No. It represent mass. Period.

I think this is wrong... on wiki it says the unit of amu if kg - where 1 u is 1/12 the mass of C12
Exactly. Mass. Period.

but if you divide molar mass M by Avagadros number Na - i think you get mass in amu

(g/mole) / (atoms/mole) = g/atom
you get mass of atom in g, hence per atom. This is subtle - usually when we say "mass of car" we think in kg, not kg/car. But it is exactly the same, no matter what is the object you weigh.

But i am still surprised that dividing molar mass by Na will get u/atom i am not sure why that happens..
amu was selected in such a way that mass of atom expressed in amu is identical to mass of mole expressed in grams. That's all.

Imagine new mass unit, barble. Barble is a mass of a single marble. If you have a bag if marbles, its mass - expressed in barbles - equals number of marbles in the bag. Why? Because we defined barble so that is happens.
 
  • #9
Ok i see

i guess its do with defining Na and defining the mass of amu with respect to C12.

Thanks for your time :)
 
  • #10
morrobay
Gold Member
732
159
Make this analogy:
Substitute Avogadros number with one dozen, 12
Give 1 amu value of 1/12 g
Denote Hydrogen 1 amu. So the amu of H expressed in grams contains: 1g/1/12g = 1 dozen
Denote Carbon 12 amu , 12 (1/12g) = 1g So 12 grams Carbon = 1 dozen
Denote Magnesium 24 amu , 24 (1/12g) = 2g And 24 grams Magnesium = 1 dozen
 
  • #11
2,967
5
Today, the "molar" quantities are all defined through the isotope 12C. The choice was made because it is useful in mass spectroscopy. It used to be defined through hydrogen (or oxygen). Since the mass of the hydrogen atom is approximately twelve times smaller than the mass of a carbon atom, we use the factor of 1/12 everywhere.

Ok, here come the definitions:

  1. An atomic mass unit (a.m.u.) or unified atomic mass (u) is a unit of mass equal to [itex]\frac{1}{12}[/itex] of the mass of the atom of the isotope 12C. This means that the mass of one atom of 12C is exactly 12 u;
  2. A mole is a quantity of substance that contains as many units as there are atoms in 12 grams of 12C.
  3. Avogadro's number [itex]N_{A}[/itex] is the number of atoms in one mole.

From 1, 2 and 3 it follows that:

[tex]
12 \, u \times N_{A} = 12 \, \mathrm{g} \Rightarrow u = \frac{1 \, \mathrm{g}}{N_{A}}
[/tex]

Until we find the exact value of Avogadro's number, we don't know what the numerical value of the unified atomic mass (or atomic mass unit) in grams is. Nevertheless, the above equality always holds. Also, everything would have worked if we simply substituted the 12 everywhere with 1 (for hydrogen) or 16 (for oxygen), since these factors would always cancel exactly.

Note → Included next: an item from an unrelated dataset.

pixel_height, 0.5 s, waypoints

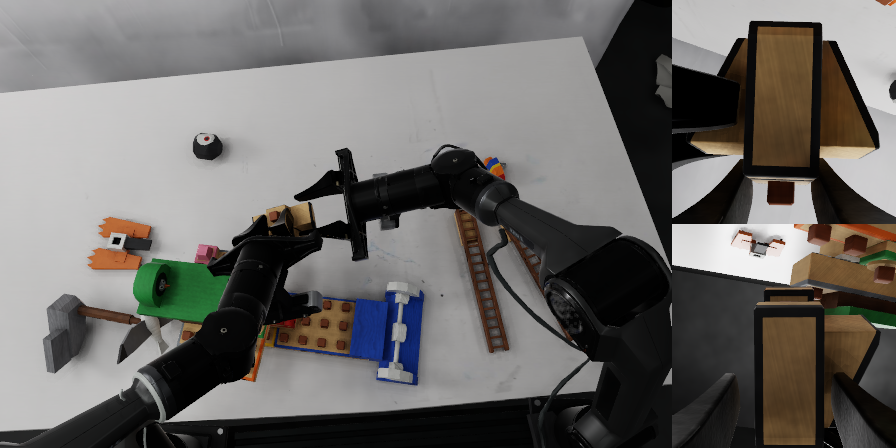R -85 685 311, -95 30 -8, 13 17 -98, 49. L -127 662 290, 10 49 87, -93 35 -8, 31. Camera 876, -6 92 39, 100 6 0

We can measure the masses of atoms or molecules in units of u. Then, we say that they are the relative atomic or molecular masses:

[tex]
A_{r} = \frac{m(\mathrm{atom})}{u}, \; M_{r} = \frac{m(\mathrm{molecule})}{u}
[/tex]

Now comes the business of the unit of mole. It is very inconvenient to always work with this abstract quantity of [itex]N_{A}[/itex] atoms. Also, since the advent of the atomic structure of matter, people saw that the law of conservation of mass in atomic reaction is a consequence of a more stringent law: The law of conservation of the number of atoms of each element in a chemical reaction (since chemical reactions have to do with the interchange of electrons, but do not alter the nuclei). This law is not valid in nuclear reactions. So, instead of quantifying the amount of substance through its mass, we can quantify it through its number of units and use the Avogadro's number as a unit. Then we say:

A mole (unit symbol mol, dimension N) is the quantity of substance (usually dentoted by the symbol n) that contains Avogadro's number of units.

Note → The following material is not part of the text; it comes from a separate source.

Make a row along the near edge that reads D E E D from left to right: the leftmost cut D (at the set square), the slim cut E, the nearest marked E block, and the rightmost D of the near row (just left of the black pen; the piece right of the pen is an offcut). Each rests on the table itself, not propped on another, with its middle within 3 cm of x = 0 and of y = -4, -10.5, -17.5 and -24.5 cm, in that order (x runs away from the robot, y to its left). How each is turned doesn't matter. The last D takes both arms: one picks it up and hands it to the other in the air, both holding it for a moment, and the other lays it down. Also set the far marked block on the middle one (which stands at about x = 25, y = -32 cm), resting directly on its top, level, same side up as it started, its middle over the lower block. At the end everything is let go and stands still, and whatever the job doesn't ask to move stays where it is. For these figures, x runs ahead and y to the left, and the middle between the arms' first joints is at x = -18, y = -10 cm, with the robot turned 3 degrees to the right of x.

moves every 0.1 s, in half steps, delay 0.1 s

If there are N units of something, then the quantity of substance of that something is found by:

[tex]
n = \frac{N}{N_{A}}
[/tex]

However, n is a quantity with dimension of quantity of substance ([itex][n] = \mathrm{N}[/itex], N is unitalicized, because it is a symbol for dimension) and N (italicized because it is a symbol for a physical quantity) is a number and, therefore, a dimensionless quantity. To preserve dimensional consistency, we must have [itex][N_{A}] = \mathrm{N}^{-1}[/itex]. Because this constant is with dimensions, it is called Avogadro's constant, in contrast to Avogadro's number. This ambiguity in symbols often leads to confusion:

[tex]
N_{A}(\mathrm{constant}) = N_{A}(\mathrm{number}) \, \mathrm{mol}^{-1}
[/tex]

Now, you may define molar masses:

[tex]
M = \frac{m}{n}, \; [M] = \mathrm{M} \, \mathrm{N}^{-1}
[/tex]

There is a connection between molar masses and relative masses. We can derive it from the above definitions, by simply expressing the quantity of substance through the total number and the total mass through the mass of one unit (atom, molecule) and the total number:

[tex]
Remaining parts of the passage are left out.